La storia del jazz è piena di enfant terribles, individui maledetti, figure leggendarie che sembrano essere nate per essere protagonisti di storie funeste. Outsiders destinati alla malavita, ma che da essa vengono salvati grazie al loro innato talento. Tony Fruscella era uno di questi.
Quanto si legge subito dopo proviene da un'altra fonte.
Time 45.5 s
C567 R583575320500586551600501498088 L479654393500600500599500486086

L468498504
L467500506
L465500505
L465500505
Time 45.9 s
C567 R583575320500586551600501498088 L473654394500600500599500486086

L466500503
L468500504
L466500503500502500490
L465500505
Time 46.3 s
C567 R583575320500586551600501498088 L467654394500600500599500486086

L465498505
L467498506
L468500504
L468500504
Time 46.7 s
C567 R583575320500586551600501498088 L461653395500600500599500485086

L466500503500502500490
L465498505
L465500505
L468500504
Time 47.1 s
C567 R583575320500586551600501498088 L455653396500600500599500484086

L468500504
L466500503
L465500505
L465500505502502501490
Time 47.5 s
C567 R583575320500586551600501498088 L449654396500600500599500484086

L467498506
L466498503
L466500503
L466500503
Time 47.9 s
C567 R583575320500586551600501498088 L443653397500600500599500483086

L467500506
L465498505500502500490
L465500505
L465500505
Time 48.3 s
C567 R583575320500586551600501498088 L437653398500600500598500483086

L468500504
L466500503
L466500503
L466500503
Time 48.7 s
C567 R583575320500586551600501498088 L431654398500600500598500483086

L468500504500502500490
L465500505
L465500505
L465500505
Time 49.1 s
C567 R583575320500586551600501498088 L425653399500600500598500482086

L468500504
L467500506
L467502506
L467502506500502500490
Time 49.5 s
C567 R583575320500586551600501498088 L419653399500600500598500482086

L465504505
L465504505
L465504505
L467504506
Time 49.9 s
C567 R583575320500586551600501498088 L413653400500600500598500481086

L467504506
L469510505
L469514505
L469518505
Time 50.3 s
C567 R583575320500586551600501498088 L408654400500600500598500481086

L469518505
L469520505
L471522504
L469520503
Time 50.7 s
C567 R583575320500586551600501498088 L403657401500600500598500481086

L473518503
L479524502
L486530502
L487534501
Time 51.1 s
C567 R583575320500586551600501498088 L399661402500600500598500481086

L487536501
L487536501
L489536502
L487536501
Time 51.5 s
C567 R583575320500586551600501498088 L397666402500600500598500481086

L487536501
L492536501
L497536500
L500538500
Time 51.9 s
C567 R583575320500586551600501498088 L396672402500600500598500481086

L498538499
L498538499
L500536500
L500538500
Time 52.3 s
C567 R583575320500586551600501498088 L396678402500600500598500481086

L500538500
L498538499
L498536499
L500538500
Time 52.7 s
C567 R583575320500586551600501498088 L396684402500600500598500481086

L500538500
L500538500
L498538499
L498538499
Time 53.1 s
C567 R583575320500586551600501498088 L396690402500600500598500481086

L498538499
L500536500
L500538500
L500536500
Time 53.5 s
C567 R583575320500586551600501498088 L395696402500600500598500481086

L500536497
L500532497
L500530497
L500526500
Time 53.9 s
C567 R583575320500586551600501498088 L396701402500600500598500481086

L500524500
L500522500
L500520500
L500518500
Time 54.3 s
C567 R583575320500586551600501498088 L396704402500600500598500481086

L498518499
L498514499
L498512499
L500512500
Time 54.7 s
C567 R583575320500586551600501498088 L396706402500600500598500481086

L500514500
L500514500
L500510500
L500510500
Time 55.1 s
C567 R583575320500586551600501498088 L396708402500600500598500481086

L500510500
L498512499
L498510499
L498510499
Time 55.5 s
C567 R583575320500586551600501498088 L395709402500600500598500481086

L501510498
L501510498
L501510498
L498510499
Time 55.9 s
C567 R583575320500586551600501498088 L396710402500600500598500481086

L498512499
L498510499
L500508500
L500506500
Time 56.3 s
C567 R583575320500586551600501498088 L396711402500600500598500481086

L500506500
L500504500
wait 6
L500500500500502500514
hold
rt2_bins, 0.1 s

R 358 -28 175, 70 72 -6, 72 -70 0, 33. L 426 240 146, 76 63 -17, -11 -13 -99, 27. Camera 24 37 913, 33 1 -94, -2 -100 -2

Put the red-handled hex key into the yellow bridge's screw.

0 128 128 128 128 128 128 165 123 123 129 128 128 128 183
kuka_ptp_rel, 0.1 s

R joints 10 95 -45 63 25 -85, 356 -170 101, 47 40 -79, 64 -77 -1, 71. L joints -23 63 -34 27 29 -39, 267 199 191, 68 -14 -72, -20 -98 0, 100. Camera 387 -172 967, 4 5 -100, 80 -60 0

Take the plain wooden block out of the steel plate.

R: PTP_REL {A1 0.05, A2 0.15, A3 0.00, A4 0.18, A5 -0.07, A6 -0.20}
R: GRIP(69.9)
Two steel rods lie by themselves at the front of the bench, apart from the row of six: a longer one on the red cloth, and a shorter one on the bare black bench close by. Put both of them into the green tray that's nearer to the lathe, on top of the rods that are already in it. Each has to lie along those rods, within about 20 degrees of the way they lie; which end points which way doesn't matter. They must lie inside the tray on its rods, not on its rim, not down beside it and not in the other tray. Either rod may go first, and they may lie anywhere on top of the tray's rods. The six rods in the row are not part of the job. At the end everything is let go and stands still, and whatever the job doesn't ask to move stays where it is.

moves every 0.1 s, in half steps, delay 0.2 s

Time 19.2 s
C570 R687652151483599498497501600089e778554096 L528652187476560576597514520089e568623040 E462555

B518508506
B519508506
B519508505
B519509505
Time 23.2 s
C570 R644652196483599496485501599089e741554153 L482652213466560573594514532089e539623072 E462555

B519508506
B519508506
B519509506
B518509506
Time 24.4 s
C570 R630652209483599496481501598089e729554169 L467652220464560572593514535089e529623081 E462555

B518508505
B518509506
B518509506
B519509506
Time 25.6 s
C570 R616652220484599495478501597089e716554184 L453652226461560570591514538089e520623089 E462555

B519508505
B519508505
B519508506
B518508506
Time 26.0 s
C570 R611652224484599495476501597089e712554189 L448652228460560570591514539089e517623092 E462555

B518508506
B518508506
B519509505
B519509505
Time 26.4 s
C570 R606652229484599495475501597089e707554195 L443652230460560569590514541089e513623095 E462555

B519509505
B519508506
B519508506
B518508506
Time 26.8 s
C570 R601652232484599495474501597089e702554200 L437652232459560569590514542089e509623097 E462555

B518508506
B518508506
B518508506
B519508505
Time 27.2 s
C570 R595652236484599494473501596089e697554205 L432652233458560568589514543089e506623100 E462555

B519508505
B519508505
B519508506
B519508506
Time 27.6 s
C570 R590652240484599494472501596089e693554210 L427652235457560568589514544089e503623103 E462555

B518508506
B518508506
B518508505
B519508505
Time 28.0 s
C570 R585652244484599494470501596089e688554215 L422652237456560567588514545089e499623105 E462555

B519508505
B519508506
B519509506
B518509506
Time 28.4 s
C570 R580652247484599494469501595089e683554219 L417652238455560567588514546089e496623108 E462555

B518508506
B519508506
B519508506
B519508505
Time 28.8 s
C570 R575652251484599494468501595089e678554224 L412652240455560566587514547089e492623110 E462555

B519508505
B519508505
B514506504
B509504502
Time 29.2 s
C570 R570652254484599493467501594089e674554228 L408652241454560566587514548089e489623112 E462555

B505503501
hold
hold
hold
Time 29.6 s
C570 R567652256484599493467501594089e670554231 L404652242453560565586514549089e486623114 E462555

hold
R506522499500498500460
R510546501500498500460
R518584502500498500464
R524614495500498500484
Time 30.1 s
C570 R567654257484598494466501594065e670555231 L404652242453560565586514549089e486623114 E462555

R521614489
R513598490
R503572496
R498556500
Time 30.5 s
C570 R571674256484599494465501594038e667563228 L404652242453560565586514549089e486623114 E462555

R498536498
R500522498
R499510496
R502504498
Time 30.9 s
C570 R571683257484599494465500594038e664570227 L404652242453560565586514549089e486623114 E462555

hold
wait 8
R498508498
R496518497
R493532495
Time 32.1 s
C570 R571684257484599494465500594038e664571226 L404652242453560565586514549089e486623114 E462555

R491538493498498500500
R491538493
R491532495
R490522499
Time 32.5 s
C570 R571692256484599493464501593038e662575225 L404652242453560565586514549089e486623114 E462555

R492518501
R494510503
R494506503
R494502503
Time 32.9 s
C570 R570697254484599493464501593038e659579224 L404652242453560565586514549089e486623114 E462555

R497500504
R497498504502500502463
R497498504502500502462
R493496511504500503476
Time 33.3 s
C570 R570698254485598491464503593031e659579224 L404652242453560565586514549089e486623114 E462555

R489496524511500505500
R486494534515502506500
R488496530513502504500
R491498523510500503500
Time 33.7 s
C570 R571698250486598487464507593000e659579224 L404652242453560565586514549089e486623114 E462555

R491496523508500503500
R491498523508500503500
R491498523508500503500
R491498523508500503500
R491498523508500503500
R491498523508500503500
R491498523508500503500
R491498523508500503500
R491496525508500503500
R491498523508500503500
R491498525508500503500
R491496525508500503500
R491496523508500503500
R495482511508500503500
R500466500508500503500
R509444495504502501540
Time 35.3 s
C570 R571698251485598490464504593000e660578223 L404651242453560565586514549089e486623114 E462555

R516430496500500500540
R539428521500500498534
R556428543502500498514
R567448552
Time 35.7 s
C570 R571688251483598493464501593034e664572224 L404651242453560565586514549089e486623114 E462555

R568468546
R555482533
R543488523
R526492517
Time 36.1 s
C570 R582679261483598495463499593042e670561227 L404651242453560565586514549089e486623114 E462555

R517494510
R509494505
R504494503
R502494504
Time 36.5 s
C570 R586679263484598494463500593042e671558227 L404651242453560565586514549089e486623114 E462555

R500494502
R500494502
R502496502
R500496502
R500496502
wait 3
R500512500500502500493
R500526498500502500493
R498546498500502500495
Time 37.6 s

Fruscella nacque al Greenwich Village nel 1927, sebbene la sua famiglia appartenesse alla classe operaia italo-americana di quel quartiere, piuttosto che al tessuto sociale bohémien. Trombettista, emerse quasi dal nulla quando, ventitreenne, entrò a far parte del quintetto di Lester Young. Un musicista solitario, un irregolare con cui Lester stabilisce subito un sodalizio non solo artistico, ma anche umano, un’affinità elettiva. A differenza di Young, Fruscella non era un bopper, il suono della sua tromba era largo e orientato verso il registro inferiore dello strumento, spoglio di virtuosismi, con un fraseggio rapido, logico e rigoroso, un po’ alla maniera di Chat
Baker.

Sopraffatto da alcool e droghe, il povero Tony si ammala e, a soli 28 anni, sparisce dalla scena del jazz. Sopravvivrà solo e dimenticato da tutti fino al 1969, senza ricevere riconoscimenti postumi.